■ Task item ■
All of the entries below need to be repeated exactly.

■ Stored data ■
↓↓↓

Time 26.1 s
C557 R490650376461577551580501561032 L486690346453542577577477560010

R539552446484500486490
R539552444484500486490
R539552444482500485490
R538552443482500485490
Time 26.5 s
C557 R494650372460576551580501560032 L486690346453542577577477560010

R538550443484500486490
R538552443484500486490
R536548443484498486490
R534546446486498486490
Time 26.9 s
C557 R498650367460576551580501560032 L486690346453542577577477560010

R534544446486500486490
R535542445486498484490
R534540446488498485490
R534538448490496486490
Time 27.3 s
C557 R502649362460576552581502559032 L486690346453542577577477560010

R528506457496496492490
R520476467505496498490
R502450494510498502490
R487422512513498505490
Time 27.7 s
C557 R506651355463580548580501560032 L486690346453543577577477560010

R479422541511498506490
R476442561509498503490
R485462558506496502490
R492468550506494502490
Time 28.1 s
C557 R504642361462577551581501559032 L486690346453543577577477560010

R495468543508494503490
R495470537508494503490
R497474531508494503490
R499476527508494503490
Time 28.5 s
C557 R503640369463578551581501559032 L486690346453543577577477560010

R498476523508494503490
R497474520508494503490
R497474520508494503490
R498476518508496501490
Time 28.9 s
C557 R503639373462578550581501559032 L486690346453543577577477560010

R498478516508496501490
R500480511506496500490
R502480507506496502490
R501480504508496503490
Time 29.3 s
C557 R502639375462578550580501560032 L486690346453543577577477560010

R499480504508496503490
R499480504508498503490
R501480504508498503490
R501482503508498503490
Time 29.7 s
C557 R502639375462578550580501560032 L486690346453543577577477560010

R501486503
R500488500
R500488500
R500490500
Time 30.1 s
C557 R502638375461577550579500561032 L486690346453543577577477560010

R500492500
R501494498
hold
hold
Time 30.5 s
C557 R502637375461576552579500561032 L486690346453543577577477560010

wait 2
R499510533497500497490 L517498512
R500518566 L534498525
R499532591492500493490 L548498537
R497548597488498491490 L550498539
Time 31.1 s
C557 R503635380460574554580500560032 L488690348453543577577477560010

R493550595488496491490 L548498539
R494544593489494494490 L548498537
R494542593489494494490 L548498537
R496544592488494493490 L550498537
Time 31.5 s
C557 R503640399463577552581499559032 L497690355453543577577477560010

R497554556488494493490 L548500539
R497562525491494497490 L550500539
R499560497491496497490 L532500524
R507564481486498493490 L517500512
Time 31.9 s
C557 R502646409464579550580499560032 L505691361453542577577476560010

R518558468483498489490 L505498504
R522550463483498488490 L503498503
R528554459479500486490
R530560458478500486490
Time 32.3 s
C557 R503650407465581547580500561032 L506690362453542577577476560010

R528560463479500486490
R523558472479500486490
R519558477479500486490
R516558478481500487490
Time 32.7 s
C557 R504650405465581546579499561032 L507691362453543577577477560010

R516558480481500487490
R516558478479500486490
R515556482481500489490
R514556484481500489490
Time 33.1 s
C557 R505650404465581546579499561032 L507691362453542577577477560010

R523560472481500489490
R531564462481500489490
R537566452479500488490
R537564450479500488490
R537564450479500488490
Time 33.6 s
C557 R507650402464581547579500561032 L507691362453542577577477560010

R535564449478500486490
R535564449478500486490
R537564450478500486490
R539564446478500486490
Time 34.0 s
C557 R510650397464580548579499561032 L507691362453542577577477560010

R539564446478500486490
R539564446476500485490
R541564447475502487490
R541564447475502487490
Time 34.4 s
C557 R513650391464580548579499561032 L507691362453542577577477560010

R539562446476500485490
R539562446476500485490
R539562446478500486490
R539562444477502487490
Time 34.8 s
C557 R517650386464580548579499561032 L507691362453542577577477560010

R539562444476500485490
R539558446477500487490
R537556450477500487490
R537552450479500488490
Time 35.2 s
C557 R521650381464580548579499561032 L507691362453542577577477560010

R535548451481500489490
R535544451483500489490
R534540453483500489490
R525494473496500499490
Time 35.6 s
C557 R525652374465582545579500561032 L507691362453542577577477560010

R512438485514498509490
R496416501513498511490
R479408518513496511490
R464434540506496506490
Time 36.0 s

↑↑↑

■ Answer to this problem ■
Time 26.1 s
C557 R490650376461577551580501561032 L486690346453542577577477560010

R539552446484500486490
R539552444484500486490
R539552444482500485490
R538552443482500485490
Time 26.5 s
C557 R494650372460576551580501560032 L486690346453542577577477560010

R538550443484500486490
R538552443484500486490
R536548443484498486490
R534546446486498486490
Time 26.9 s
C557 R498650367460576551580501560032 L486690346453542577577477560010

R534544446486500486490
R535542445486498484490
R534540446488498485490
R534538448490496486490
Time 27.3 s
C557 R502649362460576552581502559032 L486690346453542577577477560010

R528506457496496492490
R520476467505496498490
R502450494510498502490
R487422512513498505490
Time 27.7 s
C557 R506651355463580548580501560032 L486690346453543577577477560010

R479422541511498506490
R476442561509498503490
R485462558506496502490
R492468550506494502490
Time 28.1 s
C557 R504642361462577551581501559032 L486690346453543577577477560010

R495468543508494503490
R495470537508494503490
R497474531508494503490
R499476527508494503490
Time 28.5 s
C557 R503640369463578551581501559032 L486690346453543577577477560010

R498476523508494503490
R497474520508494503490
R497474520508494503490
R498476518508496501490
Time 28.9 s
C557 R503639373462578550581501559032 L486690346453543577577477560010

R498478516508496501490
R500480511506496500490
R502480507506496502490
R501480504508496503490
Time 29.3 s
C557 R502639375462578550580501560032 L486690346453543577577477560010

R499480504508496503490
R499480504508498503490
R501480504508498503490
R501482503508498503490
Time 29.7 s
C557 R502639375462578550580501560032 L486690346453543577577477560010

R501486503
R500488500
R500488500
R500490500
Time 30.1 s
C557 R502638375461577550579500561032 L486690346453543577577477560010

R500492500
R501494498
hold
hold
Time 30.5 s
C557 R502637375461576552579500561032 L486690346453543577577477560010

wait 2
R499510533497500497490 L517498512
R500518566 L534498525
R499532591492500493490 L548498537
R497548597488498491490 L550498539
Time 31.1 s
C557 R503635380460574554580500560032 L488690348453543577577477560010

R493550595488496491490 L548498539
R494544593489494494490 L548498537
R494542593489494494490 L548498537
R496544592488494493490 L550498537
Time 31.5 s
C557 R503640399463577552581499559032 L497690355453543577577477560010

R497554556488494493490 L548500539
R497562525491494497490 L550500539
R499560497491496497490 L532500524
R507564481486498493490 L517500512
Time 31.9 s
C557 R502646409464579550580499560032 L505691361453542577577476560010

R518558468483498489490 L505498504
R522550463483498488490 L503498503
R528554459479500486490
R530560458478500486490
Time 32.3 s
C557 R503650407465581547580500561032 L506690362453542577577476560010

R528560463479500486490
R523558472479500486490
R519558477479500486490
R516558478481500487490
Time 32.7 s
C557 R504650405465581546579499561032 L507691362453543577577477560010

R516558480481500487490
R516558478479500486490
R515556482481500489490
R514556484481500489490
Time 33.1 s
C557 R505650404465581546579499561032 L507691362453542577577477560010

R523560472481500489490
R531564462481500489490
R537566452479500488490
R537564450479500488490
R537564450479500488490
Time 33.6 s
C557 R507650402464581547579500561032 L507691362453542577577477560010

R535564449478500486490
R535564449478500486490
R537564450478500486490
R539564446478500486490
Time 34.0 s
C557 R510650397464580548579499561032 L507691362453542577577477560010

R539564446478500486490
R539564446476500485490
R541564447475502487490
R541564447475502487490
Time 34.4 s
C557 R513650391464580548579499561032 L507691362453542577577477560010

R539562446476500485490
R539562446476500485490
R539562446478500486490
R539562444477502487490
Time 34.8 s
C557 R517650386464580548579499561032 L507691362453542577577477560010

R539562444476500485490
R539558446477500487490
R537556450477500487490
R537552450479500488490
Time 35.2 s
C557 R521650381464580548579499561032 L507691362453542577577477560010

R535548451481500489490
R535544451483500489490
R534540453483500489490
R525494473496500499490
Time 35.6 s
C557 R525652374465582545579500561032 L507691362453542577577477560010

R512438485514498509490
R496416501513498511490
R479408518513496511490
R464434540506496506490
Time 36.0 s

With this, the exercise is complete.